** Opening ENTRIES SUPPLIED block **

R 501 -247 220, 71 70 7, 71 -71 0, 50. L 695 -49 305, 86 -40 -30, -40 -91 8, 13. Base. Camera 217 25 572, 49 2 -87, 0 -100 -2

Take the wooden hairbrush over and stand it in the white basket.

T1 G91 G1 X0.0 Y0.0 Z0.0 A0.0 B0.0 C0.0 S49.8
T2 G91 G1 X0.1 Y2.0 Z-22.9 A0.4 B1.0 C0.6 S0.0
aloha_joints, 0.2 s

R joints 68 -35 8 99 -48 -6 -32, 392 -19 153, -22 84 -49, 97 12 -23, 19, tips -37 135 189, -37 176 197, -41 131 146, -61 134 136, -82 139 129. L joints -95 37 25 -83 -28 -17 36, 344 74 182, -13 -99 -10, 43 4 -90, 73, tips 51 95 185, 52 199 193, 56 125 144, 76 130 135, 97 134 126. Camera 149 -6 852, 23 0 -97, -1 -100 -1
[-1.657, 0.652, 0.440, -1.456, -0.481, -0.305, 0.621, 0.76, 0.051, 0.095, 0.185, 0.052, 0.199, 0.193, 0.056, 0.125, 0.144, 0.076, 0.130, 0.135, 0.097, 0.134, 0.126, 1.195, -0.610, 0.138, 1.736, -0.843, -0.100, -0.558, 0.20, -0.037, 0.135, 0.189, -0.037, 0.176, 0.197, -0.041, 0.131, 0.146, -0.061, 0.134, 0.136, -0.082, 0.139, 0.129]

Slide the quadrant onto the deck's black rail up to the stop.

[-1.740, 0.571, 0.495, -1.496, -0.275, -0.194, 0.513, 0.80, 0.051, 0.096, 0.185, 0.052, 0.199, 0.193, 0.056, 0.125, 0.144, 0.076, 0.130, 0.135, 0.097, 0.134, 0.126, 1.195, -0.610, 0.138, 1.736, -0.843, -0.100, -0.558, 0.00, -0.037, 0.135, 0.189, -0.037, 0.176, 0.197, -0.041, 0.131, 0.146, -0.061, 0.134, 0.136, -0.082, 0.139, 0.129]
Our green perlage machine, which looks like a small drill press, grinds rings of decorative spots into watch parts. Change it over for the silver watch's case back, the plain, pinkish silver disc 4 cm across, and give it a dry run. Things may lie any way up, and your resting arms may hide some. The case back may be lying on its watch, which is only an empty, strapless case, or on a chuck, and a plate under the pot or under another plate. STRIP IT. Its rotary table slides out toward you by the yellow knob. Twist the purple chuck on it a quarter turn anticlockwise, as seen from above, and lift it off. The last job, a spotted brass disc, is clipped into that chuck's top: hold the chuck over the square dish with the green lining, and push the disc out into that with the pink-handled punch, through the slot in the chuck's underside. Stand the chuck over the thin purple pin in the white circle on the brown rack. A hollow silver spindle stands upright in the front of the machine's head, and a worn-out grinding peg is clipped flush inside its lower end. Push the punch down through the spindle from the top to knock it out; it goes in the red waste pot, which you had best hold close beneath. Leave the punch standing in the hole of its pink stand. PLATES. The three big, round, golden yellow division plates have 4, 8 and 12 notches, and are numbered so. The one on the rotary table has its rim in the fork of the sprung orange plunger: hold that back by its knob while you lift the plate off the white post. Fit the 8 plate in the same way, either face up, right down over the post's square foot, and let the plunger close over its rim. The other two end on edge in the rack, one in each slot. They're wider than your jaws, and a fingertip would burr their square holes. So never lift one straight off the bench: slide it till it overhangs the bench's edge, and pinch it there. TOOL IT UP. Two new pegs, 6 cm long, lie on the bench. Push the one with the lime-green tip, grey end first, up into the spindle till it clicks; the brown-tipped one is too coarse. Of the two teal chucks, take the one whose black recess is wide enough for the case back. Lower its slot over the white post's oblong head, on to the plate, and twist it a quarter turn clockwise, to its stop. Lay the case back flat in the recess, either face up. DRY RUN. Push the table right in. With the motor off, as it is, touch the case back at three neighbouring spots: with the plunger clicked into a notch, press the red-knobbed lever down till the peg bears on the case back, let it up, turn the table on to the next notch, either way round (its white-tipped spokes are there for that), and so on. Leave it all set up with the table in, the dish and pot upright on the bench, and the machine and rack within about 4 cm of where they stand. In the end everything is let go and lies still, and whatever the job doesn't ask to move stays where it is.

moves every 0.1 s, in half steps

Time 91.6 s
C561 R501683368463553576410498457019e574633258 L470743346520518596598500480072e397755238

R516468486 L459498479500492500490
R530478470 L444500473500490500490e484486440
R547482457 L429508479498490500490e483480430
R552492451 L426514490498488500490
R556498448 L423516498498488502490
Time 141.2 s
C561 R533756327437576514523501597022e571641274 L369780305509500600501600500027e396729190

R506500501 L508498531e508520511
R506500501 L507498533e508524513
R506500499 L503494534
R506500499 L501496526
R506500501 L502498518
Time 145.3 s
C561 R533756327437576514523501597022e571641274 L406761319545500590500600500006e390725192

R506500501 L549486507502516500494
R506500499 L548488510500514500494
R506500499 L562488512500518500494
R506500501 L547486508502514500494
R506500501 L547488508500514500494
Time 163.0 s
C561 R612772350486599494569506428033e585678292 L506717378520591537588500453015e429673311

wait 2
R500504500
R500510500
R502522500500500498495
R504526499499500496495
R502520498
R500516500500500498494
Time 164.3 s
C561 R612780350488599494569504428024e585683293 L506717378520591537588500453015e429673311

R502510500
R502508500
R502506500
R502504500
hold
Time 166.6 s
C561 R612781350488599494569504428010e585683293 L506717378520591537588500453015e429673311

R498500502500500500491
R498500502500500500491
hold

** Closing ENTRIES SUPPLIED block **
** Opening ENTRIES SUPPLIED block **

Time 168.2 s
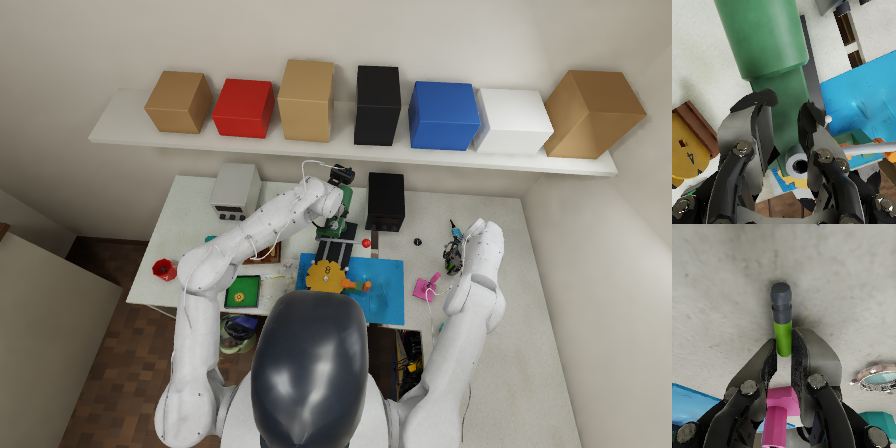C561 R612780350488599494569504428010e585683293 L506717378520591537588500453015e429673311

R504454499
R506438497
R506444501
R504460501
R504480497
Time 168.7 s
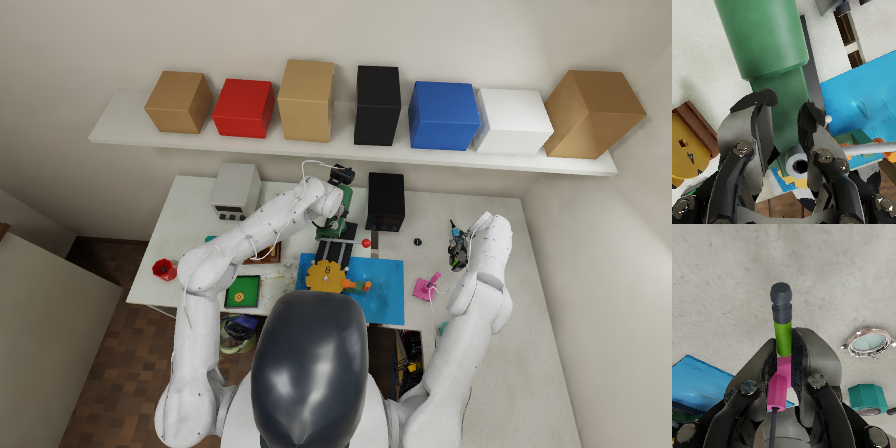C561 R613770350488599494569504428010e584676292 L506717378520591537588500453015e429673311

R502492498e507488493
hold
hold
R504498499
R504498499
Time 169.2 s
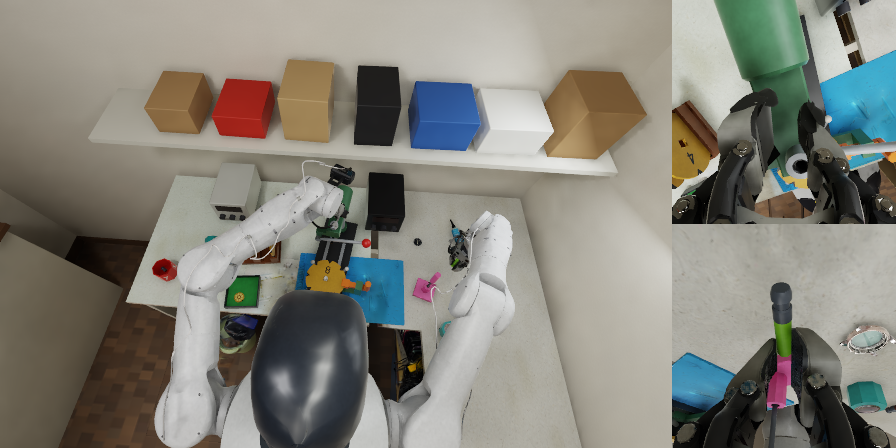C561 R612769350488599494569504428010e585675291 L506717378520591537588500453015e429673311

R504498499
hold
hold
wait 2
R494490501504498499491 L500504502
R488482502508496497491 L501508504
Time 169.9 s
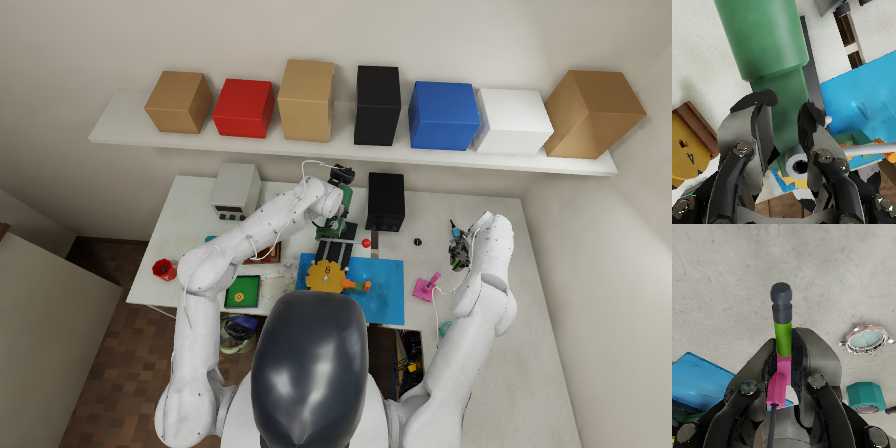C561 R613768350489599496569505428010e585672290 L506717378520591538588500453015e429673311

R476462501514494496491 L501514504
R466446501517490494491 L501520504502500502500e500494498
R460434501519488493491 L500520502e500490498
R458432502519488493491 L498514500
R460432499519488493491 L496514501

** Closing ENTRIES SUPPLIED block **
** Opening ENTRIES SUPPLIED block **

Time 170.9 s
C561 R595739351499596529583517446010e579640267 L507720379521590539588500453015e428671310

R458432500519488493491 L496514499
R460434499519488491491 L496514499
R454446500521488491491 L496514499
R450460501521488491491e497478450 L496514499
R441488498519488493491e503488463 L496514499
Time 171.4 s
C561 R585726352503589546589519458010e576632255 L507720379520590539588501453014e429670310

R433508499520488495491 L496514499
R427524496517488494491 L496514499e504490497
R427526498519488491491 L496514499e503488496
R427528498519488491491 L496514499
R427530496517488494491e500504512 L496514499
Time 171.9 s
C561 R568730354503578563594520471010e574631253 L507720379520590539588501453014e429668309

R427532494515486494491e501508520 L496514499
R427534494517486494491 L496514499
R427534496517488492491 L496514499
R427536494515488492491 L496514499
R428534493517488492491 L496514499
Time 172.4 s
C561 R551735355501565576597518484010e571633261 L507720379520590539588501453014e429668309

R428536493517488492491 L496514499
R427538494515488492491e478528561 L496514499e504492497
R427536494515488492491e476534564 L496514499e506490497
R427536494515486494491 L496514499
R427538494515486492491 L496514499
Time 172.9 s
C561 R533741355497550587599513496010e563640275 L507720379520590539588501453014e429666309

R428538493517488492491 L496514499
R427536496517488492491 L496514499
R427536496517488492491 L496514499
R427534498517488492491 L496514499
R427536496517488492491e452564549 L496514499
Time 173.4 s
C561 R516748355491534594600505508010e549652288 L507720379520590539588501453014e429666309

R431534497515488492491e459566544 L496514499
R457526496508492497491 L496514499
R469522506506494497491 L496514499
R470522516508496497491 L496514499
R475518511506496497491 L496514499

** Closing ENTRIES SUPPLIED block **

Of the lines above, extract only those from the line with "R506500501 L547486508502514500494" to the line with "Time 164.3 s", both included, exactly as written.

R506500501 L547486508502514500494
R506500501 L547488508500514500494
Time 163.0 s
C561 R612772350486599494569506428033e585678292 L506717378520591537588500453015e429673311

wait 2
R500504500
R500510500
R502522500500500498495
R504526499499500496495
R502520498
R500516500500500498494
Time 164.3 s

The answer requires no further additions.